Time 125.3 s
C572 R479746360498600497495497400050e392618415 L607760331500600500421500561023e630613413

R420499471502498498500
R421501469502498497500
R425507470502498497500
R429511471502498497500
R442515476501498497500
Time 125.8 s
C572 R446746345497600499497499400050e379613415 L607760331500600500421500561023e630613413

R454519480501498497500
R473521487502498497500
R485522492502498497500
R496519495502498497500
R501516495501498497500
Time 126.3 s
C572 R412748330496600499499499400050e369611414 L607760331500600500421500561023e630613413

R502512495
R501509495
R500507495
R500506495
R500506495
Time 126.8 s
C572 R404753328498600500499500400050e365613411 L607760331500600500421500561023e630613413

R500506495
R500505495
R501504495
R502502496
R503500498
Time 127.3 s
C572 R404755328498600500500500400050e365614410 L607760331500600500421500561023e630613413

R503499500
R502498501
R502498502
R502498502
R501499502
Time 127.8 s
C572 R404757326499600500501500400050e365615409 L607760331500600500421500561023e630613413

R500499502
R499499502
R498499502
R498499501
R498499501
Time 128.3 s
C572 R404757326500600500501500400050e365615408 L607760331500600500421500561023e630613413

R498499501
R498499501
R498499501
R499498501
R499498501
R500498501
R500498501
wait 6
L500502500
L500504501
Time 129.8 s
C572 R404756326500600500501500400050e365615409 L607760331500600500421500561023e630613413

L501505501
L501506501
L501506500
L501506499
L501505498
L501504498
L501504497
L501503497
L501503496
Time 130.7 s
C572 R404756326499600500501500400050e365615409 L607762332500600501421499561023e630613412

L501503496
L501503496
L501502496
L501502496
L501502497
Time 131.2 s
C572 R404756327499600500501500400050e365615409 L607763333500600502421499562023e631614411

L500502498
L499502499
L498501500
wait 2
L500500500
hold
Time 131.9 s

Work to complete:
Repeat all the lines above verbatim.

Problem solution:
Time 125.3 s
C572 R479746360498600497495497400050e392618415 L607760331500600500421500561023e630613413

R420499471502498498500
R421501469502498497500
R425507470502498497500
R429511471502498497500
R442515476501498497500
Time 125.8 s
C572 R446746345497600499497499400050e379613415 L607760331500600500421500561023e630613413

R454519480501498497500
R473521487502498497500
R485522492502498497500
R496519495502498497500
R501516495501498497500
Time 126.3 s
C572 R412748330496600499499499400050e369611414 L607760331500600500421500561023e630613413

R502512495
R501509495
R500507495
R500506495
R500506495
Time 126.8 s
C572 R404753328498600500499500400050e365613411 L607760331500600500421500561023e630613413

R500506495
R500505495
R501504495
R502502496
R503500498
Time 127.3 s
C572 R404755328498600500500500400050e365614410 L607760331500600500421500561023e630613413

R503499500
R502498501
R502498502
R502498502
R501499502
Time 127.8 s
C572 R404757326499600500501500400050e365615409 L607760331500600500421500561023e630613413

R500499502
R499499502
R498499502
R498499501
R498499501
Time 128.3 s
C572 R404757326500600500501500400050e365615408 L607760331500600500421500561023e630613413

R498499501
R498499501
R498499501
R499498501
R499498501
R500498501
R500498501
wait 6
L500502500
L500504501
Time 129.8 s
C572 R404756326500600500501500400050e365615409 L607760331500600500421500561023e630613413

L501505501
L501506501
L501506500
L501506499
L501505498
L501504498
L501504497
L501503497
L501503496
Time 130.7 s
C572 R404756326499600500501500400050e365615409 L607762332500600501421499561023e630613412

L501503496
L501503496
L501502496
L501502496
L501502497
Time 131.2 s
C572 R404756327499600500501500400050e365615409 L607763333500600502421499562023e631614411

L500502498
L499502499
L498501500
wait 2
L500500500
hold
Time 131.9 s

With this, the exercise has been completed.